The research sample is too small and biased. Rainer studied 350 new Christians, 350 Christians who transferred to a new church, and 100 pastors - ALL from conservative evangelical churches! This is circular logic. That is, if you asked all of the new people who came to my church why they came to church, they would mostly respond that they liked particular aspects of my church. This only shows that my church has the ability to attract new persons, not that my church has the only way or even the best way. NCD (Natural Church Development) has interviewed more churches of more types on more continents than any other study. Do not overlook NCD material when researching this subject.
This book accepts national statistics that are no longer universally accepted. This book "assumes" that Conservative Evangelical and Fundamentalists Church in American outgrow liberal and mainstream churches. 10 years ago this statement could have been made as a fact. This is no longer the case. Recent studies have shown that conservative churches are also in decline at about the same rate. The reasons are heavily debated, but the results are that church growth is isolated in all Christian movements.

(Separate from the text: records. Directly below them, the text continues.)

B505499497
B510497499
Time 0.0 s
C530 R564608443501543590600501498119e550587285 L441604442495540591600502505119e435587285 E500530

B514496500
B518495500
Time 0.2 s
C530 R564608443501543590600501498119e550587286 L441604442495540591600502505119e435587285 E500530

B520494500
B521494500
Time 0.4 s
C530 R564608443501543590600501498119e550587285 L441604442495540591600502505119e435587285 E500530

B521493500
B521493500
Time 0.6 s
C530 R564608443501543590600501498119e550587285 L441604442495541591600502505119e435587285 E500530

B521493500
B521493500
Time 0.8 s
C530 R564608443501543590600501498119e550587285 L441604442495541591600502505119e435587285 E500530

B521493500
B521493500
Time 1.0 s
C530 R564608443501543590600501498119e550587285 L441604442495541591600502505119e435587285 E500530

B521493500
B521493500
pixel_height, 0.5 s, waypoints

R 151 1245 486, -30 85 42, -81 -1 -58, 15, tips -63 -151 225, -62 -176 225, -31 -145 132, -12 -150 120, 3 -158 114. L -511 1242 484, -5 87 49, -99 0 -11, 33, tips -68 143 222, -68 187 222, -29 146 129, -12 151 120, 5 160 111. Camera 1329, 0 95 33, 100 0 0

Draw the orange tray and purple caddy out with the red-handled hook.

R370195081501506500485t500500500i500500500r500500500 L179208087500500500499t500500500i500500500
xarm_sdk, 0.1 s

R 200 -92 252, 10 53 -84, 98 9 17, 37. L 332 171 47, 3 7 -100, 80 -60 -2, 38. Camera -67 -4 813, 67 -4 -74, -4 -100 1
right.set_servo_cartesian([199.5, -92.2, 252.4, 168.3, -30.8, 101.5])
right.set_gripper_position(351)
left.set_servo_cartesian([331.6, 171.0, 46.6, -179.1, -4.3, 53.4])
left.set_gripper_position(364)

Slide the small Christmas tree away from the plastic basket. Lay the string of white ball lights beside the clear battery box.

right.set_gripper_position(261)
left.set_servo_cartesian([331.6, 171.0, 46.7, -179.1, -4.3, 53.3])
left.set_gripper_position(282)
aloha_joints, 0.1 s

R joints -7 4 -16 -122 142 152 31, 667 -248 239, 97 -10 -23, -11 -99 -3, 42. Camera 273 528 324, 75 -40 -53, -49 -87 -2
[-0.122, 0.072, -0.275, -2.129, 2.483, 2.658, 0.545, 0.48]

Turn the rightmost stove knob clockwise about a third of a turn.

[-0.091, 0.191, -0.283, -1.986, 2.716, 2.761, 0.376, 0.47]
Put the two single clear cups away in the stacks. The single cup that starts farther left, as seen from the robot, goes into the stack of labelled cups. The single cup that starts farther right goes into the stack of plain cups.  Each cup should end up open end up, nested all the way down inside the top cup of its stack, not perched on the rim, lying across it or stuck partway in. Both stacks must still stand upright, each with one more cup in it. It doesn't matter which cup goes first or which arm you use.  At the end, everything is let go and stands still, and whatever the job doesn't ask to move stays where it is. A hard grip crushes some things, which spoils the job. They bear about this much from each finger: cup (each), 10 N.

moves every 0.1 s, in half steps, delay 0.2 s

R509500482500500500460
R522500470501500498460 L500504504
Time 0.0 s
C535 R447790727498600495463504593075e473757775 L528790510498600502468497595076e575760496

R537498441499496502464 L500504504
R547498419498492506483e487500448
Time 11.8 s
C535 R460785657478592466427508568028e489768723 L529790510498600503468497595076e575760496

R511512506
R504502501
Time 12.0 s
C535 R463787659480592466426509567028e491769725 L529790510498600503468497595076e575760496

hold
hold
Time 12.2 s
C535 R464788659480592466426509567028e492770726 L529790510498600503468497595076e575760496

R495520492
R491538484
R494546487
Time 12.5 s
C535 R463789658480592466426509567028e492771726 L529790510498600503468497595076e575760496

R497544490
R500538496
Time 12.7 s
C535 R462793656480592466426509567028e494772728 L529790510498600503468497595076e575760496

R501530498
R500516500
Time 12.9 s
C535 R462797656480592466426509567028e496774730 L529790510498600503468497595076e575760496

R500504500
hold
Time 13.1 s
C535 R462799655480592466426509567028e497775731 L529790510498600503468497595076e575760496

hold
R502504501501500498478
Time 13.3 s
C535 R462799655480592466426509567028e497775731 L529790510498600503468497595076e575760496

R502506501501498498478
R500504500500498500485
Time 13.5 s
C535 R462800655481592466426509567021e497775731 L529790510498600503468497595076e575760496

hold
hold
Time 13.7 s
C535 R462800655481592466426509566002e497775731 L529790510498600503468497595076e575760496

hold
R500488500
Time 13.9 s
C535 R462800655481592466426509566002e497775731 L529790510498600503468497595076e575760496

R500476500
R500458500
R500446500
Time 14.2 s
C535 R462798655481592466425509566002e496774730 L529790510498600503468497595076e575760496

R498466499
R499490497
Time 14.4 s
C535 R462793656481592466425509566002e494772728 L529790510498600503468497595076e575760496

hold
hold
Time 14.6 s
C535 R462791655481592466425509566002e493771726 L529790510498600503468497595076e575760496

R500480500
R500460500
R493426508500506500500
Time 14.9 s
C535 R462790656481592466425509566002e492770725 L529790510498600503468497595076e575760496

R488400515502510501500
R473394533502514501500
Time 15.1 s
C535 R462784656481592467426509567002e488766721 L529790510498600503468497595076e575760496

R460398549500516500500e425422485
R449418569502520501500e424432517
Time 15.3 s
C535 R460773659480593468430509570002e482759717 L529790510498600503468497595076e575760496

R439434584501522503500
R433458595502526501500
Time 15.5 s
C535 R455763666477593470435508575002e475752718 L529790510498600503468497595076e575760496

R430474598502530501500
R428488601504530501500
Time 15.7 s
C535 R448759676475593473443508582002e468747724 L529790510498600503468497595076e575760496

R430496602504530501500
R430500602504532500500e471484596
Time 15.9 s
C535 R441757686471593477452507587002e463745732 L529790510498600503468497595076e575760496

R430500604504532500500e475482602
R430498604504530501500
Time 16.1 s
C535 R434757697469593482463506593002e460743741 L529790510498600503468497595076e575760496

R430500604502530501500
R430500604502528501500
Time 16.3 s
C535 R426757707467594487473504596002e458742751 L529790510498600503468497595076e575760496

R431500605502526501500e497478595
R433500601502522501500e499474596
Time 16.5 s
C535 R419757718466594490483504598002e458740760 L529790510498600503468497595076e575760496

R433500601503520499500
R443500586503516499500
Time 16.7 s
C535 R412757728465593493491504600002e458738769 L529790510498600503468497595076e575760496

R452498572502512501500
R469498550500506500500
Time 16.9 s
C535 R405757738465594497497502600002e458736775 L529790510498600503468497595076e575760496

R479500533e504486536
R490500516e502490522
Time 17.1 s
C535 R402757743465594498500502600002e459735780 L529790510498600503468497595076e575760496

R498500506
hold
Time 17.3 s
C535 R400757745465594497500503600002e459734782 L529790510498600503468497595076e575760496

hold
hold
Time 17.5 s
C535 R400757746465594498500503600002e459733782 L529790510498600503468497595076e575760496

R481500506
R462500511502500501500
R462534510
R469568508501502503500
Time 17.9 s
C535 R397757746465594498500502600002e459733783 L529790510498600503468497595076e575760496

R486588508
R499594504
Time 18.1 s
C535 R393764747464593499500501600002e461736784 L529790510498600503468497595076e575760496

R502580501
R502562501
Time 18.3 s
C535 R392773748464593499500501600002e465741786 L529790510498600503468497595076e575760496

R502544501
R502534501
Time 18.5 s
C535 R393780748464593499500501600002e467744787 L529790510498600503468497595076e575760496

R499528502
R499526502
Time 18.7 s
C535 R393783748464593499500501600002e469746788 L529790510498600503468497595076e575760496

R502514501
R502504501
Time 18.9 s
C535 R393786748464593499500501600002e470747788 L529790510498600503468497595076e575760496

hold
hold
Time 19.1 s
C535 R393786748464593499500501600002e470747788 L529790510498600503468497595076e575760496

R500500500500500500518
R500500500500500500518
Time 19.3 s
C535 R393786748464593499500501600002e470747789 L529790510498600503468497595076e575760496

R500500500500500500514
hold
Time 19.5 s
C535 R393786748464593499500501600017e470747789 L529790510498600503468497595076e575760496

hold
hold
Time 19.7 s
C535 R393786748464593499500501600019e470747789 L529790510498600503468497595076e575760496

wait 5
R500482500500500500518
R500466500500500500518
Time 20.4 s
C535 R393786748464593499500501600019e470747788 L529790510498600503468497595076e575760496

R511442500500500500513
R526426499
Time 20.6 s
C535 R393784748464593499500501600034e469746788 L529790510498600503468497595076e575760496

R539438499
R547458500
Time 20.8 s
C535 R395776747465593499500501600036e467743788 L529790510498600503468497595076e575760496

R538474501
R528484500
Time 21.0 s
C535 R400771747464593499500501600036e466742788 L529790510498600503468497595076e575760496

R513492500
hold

This book is a must read, if for no other reason, it reinforces that churches CAN be effective without being out of balance. But this book should not be viewed as the final word on the matter.
19 of 22 found the following review helpful:
I was amazed when I read this book, made me thinkAug 23, 2002
By Erich E. Geary
I bought this book thinking it would be like a number of current church growth book that focus on church growth with basic management princibles. What I got was a book that made me think and challenged some of my "sacred cows". Rainer uses scientific survey methods as the foundation of this book. He presents facts about those who came to church for the 1st time or returned after extended absence from the church (the formally un-churched). He asked, "What caused you join the church?" (the churched). He goes further than asking what would make one want to come to church by asking the new converts what brought them to the church. Well worth the read. At this time, I would consider it one of the top ten books to read on church growth and evangelism.
I like the fact it is based on actual research. Read it and use it to start discussions about the issues raised by the book.